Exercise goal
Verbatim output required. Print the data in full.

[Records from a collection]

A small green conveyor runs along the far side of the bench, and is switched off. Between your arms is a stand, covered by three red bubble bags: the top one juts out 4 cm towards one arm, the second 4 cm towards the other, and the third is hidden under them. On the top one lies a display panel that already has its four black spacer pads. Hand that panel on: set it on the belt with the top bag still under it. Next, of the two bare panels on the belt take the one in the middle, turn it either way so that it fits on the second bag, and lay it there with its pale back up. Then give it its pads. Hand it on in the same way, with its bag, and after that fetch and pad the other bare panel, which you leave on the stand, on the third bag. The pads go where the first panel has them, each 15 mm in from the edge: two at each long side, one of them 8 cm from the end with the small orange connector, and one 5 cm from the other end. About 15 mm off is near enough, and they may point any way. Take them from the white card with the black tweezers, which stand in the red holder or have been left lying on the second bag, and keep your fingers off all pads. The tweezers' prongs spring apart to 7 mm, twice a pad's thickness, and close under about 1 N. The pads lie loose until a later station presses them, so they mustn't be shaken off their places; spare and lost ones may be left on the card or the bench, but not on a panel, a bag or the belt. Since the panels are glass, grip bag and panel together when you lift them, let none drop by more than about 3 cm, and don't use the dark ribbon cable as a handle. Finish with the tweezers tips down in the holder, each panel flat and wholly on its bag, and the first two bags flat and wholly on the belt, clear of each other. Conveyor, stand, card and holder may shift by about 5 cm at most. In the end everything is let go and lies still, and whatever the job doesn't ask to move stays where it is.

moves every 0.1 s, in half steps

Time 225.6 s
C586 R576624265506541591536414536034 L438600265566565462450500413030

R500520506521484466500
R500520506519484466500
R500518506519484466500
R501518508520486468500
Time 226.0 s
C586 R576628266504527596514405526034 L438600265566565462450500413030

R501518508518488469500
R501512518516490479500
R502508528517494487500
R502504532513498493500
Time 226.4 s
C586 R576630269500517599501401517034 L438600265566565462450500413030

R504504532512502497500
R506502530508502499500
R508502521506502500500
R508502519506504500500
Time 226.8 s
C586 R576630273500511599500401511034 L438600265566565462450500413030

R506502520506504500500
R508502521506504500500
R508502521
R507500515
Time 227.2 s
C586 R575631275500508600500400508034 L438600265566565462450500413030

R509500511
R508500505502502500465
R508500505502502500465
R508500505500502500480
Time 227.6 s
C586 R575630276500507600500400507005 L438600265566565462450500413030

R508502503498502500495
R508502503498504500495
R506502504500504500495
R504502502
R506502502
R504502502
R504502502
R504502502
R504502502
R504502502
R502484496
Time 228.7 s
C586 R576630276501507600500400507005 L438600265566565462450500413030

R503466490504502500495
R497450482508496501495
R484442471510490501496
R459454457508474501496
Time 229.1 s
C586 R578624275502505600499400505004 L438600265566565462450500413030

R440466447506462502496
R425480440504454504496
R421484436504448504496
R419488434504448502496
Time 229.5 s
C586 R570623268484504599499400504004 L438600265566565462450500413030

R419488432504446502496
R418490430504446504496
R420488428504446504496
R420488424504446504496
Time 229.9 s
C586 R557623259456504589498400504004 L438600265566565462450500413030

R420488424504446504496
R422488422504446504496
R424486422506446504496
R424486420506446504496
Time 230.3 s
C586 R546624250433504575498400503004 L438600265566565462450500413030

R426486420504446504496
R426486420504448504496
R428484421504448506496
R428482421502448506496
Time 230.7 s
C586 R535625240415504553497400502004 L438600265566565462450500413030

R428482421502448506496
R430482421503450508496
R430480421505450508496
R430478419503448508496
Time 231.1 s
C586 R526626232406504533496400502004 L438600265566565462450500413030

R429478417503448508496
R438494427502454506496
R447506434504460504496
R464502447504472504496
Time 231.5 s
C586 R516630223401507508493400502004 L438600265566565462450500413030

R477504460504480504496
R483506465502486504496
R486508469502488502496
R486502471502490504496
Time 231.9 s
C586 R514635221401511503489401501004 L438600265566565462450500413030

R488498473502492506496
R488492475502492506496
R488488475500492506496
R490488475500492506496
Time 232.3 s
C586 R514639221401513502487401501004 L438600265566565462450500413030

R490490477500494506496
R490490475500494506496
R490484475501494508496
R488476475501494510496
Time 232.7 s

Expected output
A small green conveyor runs along the far side of the bench, and is switched off. Between your arms is a stand, covered by three red bubble bags: the top one juts out 4 cm towards one arm, the second 4 cm towards the other, and the third is hidden under them. On the top one lies a display panel that already has its four black spacer pads. Hand that panel on: set it on the belt with the top bag still under it. Next, of the two bare panels on the belt take the one in the middle, turn it either way so that it fits on the second bag, and lay it there with its pale back up. Then give it its pads. Hand it on in the same way, with its bag, and after that fetch and pad the other bare panel, which you leave on the stand, on the third bag. The pads go where the first panel has them, each 15 mm in from the edge: two at each long side, one of them 8 cm from the end with the small orange connector, and one 5 cm from the other end. About 15 mm off is near enough, and they may point any way. Take them from the white card with the black tweezers, which stand in the red holder or have been left lying on the second bag, and keep your fingers off all pads. The tweezers' prongs spring apart to 7 mm, twice a pad's thickness, and close under about 1 N. The pads lie loose until a later station presses them, so they mustn't be shaken off their places; spare and lost ones may be left on the card or the bench, but not on a panel, a bag or the belt. Since the panels are glass, grip bag and panel together when you lift them, let none drop by more than about 3 cm, and don't use the dark ribbon cable as a handle. Finish with the tweezers tips down in the holder, each panel flat and wholly on its bag, and the first two bags flat and wholly on the belt, clear of each other. Conveyor, stand, card and holder may shift by about 5 cm at most. In the end everything is let go and lies still, and whatever the job doesn't ask to move stays where it is.

moves every 0.1 s, in half steps

Time 225.6 s
C586 R576624265506541591536414536034 L438600265566565462450500413030

R500520506521484466500
R500520506519484466500
R500518506519484466500
R501518508520486468500
Time 226.0 s
C586 R576628266504527596514405526034 L438600265566565462450500413030

R501518508518488469500
R501512518516490479500
R502508528517494487500
R502504532513498493500
Time 226.4 s
C586 R576630269500517599501401517034 L438600265566565462450500413030

R504504532512502497500
R506502530508502499500
R508502521506502500500
R508502519506504500500
Time 226.8 s
C586 R576630273500511599500401511034 L438600265566565462450500413030

R506502520506504500500
R508502521506504500500
R508502521
R507500515
Time 227.2 s
C586 R575631275500508600500400508034 L438600265566565462450500413030

R509500511
R508500505502502500465
R508500505502502500465
R508500505500502500480
Time 227.6 s
C586 R575630276500507600500400507005 L438600265566565462450500413030

R508502503498502500495
R508502503498504500495
R506502504500504500495
R504502502
R506502502
R504502502
R504502502
R504502502
R504502502
R504502502
R502484496
Time 228.7 s
C586 R576630276501507600500400507005 L438600265566565462450500413030

R503466490504502500495
R497450482508496501495
R484442471510490501496
R459454457508474501496
Time 229.1 s
C586 R578624275502505600499400505004 L438600265566565462450500413030

R440466447506462502496
R425480440504454504496
R421484436504448504496
R419488434504448502496
Time 229.5 s
C586 R570623268484504599499400504004 L438600265566565462450500413030

R419488432504446502496
R418490430504446504496
R420488428504446504496
R420488424504446504496
Time 229.9 s
C586 R557623259456504589498400504004 L438600265566565462450500413030

R420488424504446504496
R422488422504446504496
R424486422506446504496
R424486420506446504496
Time 230.3 s
C586 R546624250433504575498400503004 L438600265566565462450500413030

R426486420504446504496
R426486420504448504496
R428484421504448506496
R428482421502448506496
Time 230.7 s
C586 R535625240415504553497400502004 L438600265566565462450500413030

R428482421502448506496
R430482421503450508496
R430480421505450508496
R430478419503448508496
Time 231.1 s
C586 R526626232406504533496400502004 L438600265566565462450500413030

R429478417503448508496
R438494427502454506496
R447506434504460504496
R464502447504472504496
Time 231.5 s
C586 R516630223401507508493400502004 L438600265566565462450500413030

R477504460504480504496
R483506465502486504496
R486508469502488502496
R486502471502490504496
Time 231.9 s
C586 R514635221401511503489401501004 L438600265566565462450500413030

R488498473502492506496
R488492475502492506496
R488488475500492506496
R490488475500492506496
Time 232.3 s
C586 R514639221401513502487401501004 L438600265566565462450500413030

R490490477500494506496
R490490475500494506496
R490484475501494508496
R488476475501494510496
Time 232.7 s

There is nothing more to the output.